I've published a correction: https://zeroindexed.com/nix-ejection-problem#on-gentoo
I don't think I've ever actually used boot.kernelPatches, either, and I could see myself overriding the whole kernel package instead
Ourselves, it seems. A Javascript framework is like a jet, and we are the human payload. You can stay in the jet, zooming over the constantly changing landscape. But if you get tired of this zooming around (or if you get scared of hitting a mountain), then you can activate the ejection seat (https://en.wikipedia.org/wiki/Ejection_seat). Of course, now you're a mile high without a plane, but the ejection-seat comes with a parachute, so the descent will be pleasant (or, at least, non-fatal - which is a style of pleasantness).
Erm, wait, I think you were soliciting a more literal answer. :)

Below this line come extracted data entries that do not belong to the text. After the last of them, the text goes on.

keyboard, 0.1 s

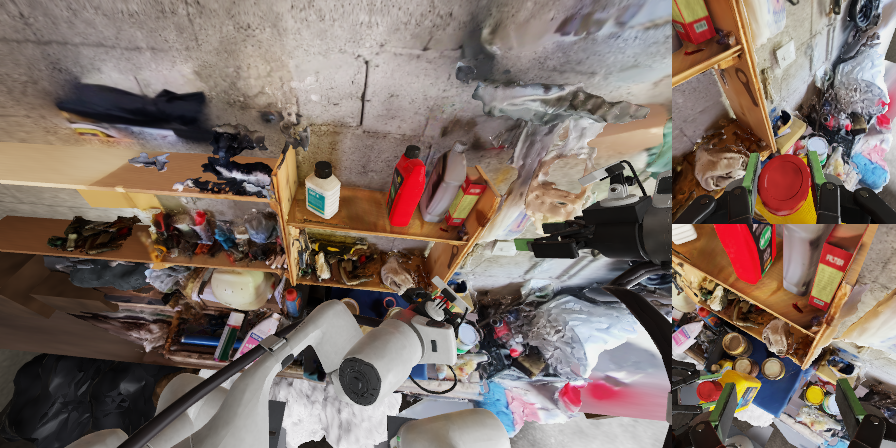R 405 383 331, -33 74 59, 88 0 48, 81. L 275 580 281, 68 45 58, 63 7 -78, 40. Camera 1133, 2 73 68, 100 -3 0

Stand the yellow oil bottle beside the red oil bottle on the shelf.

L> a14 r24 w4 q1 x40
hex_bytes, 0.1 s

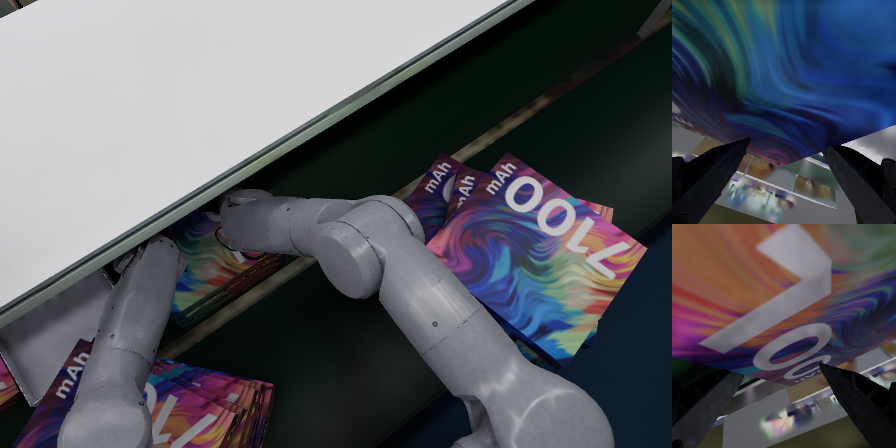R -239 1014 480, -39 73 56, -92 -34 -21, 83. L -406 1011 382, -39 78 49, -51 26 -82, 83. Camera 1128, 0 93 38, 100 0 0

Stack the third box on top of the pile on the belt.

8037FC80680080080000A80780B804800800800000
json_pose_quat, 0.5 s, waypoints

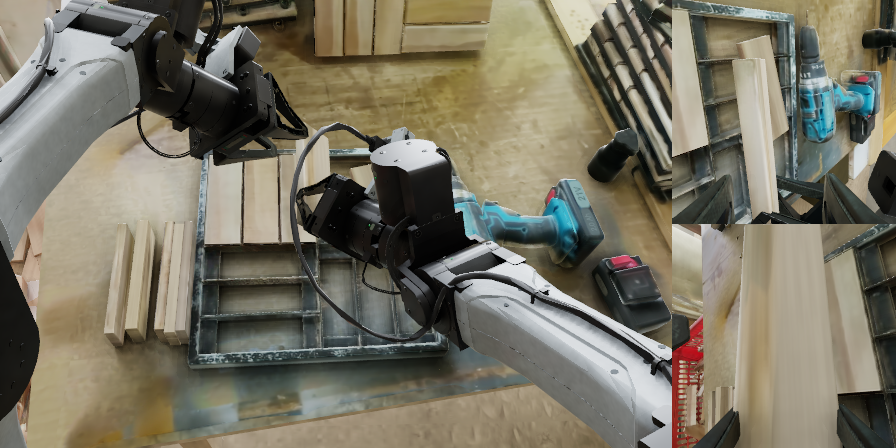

"create-react-app" is the Javascript framework/jet. If you want to go for the ride, then you declare a single-dependency on "create-react-app", and they will decide when/what/how to upgrade components in the framework. If you don't want to ride along with "create-react-app"s framework, then you "eject". They'll give you a little bundle (the concrete list of dependencies) and send you off on your way.
(In this context, I think what is being "ejected" is the build dependency automatically added by create-react-app.)
I don't think it's a perfect analogy, but I see what the author is getting at - you need to break the abstraction of some packaging tool, but you want the functionality it provided to still work as well as possible.
You got it. I don't think it's the best analogy either but it is pithy and works if you squint.
The essence is:
1. create-react-app is a monolithic transformation of a bunch of disparate tools into a managed workflow.
2. You can update create-react-app like any other dependency and get updates to the workflow.
3. At any point, you can break the abstraction via `npm run eject`, which drops you down a level into the raw configuration for the "disparate tools" that create-react-app was acting as a veneer over. This ejection is a point in time transformation, you no longer get the managed workflow updates from (2).
The analogy was:
1. The Linux kernel package on $DISTRO is a monolithic transformation of Linux kernel source code to Linux kernel binaries.
2. You can get updates from the package manager.
3. At any point, you can break the abstraction by dropping down a level and forking the current packaging script to adjust the transformation (like applying a patch). This fork is a point in time transformation, you no longer get the package updates from (2).
"You're on your own, buddy. Good luck!"